Das stille, laute, weinende Land – Rumänien im Jahr 1990

Der folgende Artikel vom Herausgeber wurde in der Ausgabe der Zeitung „Österreichisches Jugendrotkreuz“ Ende 1990 veröffentlicht und stellt die Wahrnehmungen hinsichtlicht der gesellschaftlichen und wirtschaftlichen Veränderungen 1 Jahr nach der Revolution aus der Sicht des damaligen ehrenamtlichen Mitarbeiters des Jugendrotkreuzes & Roten Kreuzes während seiner zahlreichen Rumänienaufenthalte dar.

Landschaft in Rumänien

Landschaft in Rumänien

Die erste Revolution der Neuzeit ist zwar schon fast ein Jahr vorüber, aber trotzdem mangelt es in Rumänien eigentlich noch so an allem, was man sich vorstellen kann. Ob Nahrungsmittel, Bekleidung, Medizin, ja selbst am für uns selbstverständlichem Wasser.

Es wird Jahre dauern bis annähernd eine Infrastruktur im Land vorhanden sein wird. Aus diesem Grund hat die Hainburger Jugendrotkreuz-Gruppe NEPTUN mit ihren eigenen Hilfsprojekten im September mit Unterstützung der Landesleitung begonnen. Auch wenn die Möglichkeiten einer kleinen Jugendrotkreuz-Gruppe mit 25 Mitgliedern beschränkt sind, ist die gezielte und direkte Hilfe noch immer eine effizientere, als einfach Güter an einem Ort abzuladen, wo viele Dinge dann zu guter Letzt in duklen Gassen enden.

Die Gruppe brachte unter anderem bedürftigen Kindern in Arbeiterkindergärten Winterbekleidung, Obst und andere kleine Präsente. Die Kleidung wurde von Allen zuerst anprobiert. Die mitgebrachten Einwegspritzen aufgeteilt für eine Schulimpfungsaktion und ein Krankenhaus. Es wird immer schwerer für derartige Hilfsaktionen das Verständnis und die Unterstützung der eigenen Bevölkerung zu bekommen, aber was können die Millionen, die in ihrer Heimat sind, für die vielleicht schlechten Taten ihrer Landsleute, die sie verlassen haben? Oder sind sie Schuld daran, daß eine Führung mit neuem Namen nicht im Stande ist, die Dinge in mancherlei Hinsicht zu verbessern? Wenn die Frau IANCU ein Brot und Milch kaufen möchte und 2 Stunden in der Schlange ansteht und dann vielleicht mit leeren Händen nach Hause kommt und dort zwei Kinder warten – kann man es ihr verübeln, wenn sie nichts bekommt, daß sie einmal das Land verlassen will?
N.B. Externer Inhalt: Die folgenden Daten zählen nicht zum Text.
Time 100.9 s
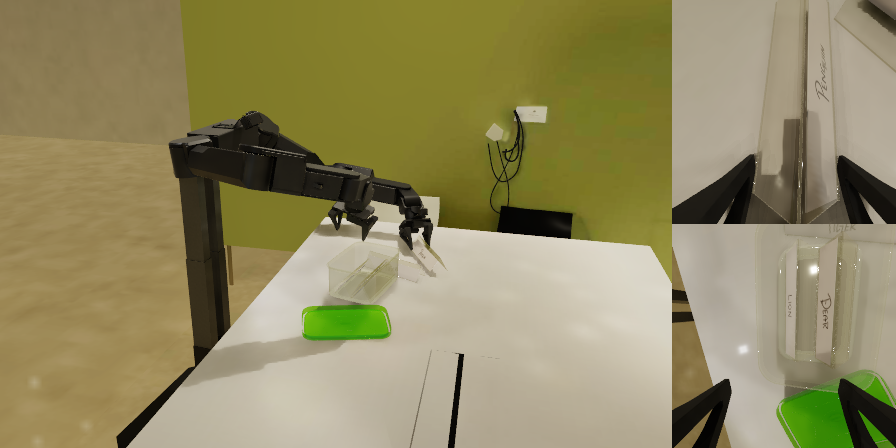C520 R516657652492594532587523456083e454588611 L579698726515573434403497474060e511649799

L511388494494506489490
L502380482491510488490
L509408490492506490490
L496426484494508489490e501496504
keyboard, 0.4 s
Wir müssen lernen zu unterscheiden. Wir dürfen nicht alle Menschen in einen Topf werfen. Pole ist nicht gleich Pole. Der Schwarzhändler, der bei uns billig einkauft, ist nicht der gleiche Pole, der ihm die Ware ums teure Geld abkauft. Und Rumäne ist nicht Rumäne. Wie auch bei uns, gibt es dort Menschen, die immer redlich gearbeitet haben und die, die es nicht taten.
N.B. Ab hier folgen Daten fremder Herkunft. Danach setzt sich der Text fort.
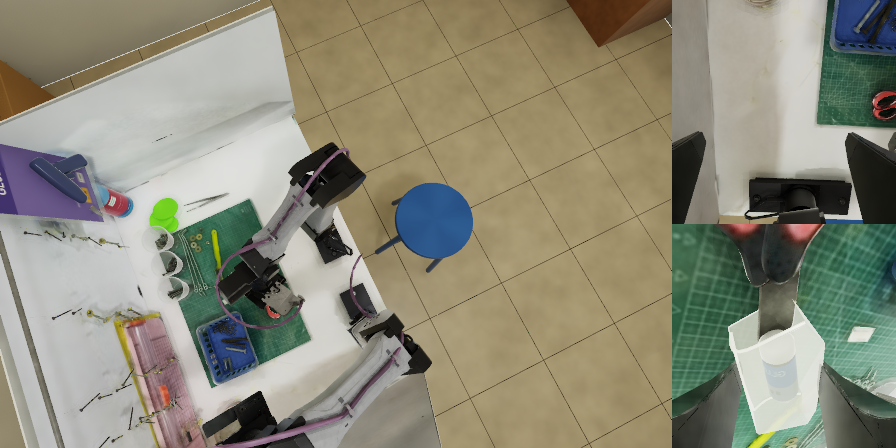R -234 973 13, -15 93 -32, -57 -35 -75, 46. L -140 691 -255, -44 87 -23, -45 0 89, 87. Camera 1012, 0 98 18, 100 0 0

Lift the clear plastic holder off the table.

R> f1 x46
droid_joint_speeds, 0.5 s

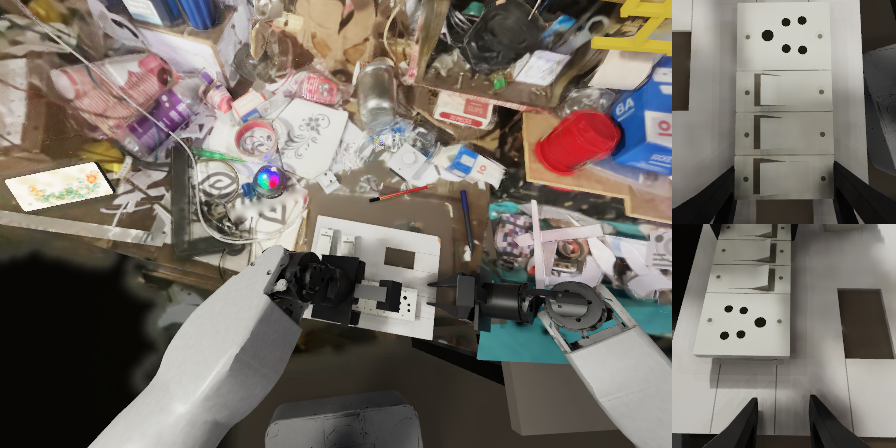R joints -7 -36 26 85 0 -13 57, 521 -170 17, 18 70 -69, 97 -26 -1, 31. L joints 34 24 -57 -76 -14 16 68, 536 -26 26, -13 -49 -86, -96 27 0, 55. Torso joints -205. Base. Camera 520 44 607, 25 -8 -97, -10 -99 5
Wir sind Menschen, wir sind menschlich, also human. Wir haben eine Verpflichtung, nicht nur weil wir Angehörige des Roten Kreuzes/Jugendrotkreuzes sind, zu helfen, sondern weil wir nicht tatenlos zusehen können. Daß wir Mitglieder des RK/JRK sind, hilft uns dabei und vereinfacht manche Dinge. Aber wir helfen nicht, weil wir dabei sind, sondern wir sind dabei, weil wir helfen wollen.

Glöckels Artikel aus 1990Resignation, Verzweiflung und Aufruhr prägen das Land zur Zeit. Sie sind Vorboten einer hoffentlich bald eintretenden Veränderung. Bis die Verbesserung der Situation eintritt, werden noch Viele das Land verlassen, aber nicht als politische Flüchtlinge. Wußten Sie, daß z.B. aus dem Bereich Siebenbürgen ca. 220.000 Menschen deutscher oder österreichischer Abstammung sind und bereits 90.000 heuer das Land verlassen haben? Aber Viele haben ihr Haus oder die Wohnung nicht verkauft, in der Hoffnung eines Tages zurückzukehren. Wir können sie nur unterstützen, indem wir unsere Hilfe fortsetzen und die sehr schwierige Zeit zu überbrücken helfen.

Im Jänner wird unsere Gruppe wieder einen Hilfstransport durchführen. Es wird schwer werden, die benötigten Materialien für die Schulzahnarztpraxis zu bekommen, aber wenn wir jetzt aufgeben würden, würden wir der Ohnmacht des Nichthandelns verfallen und das wäre Resignation unsererseits.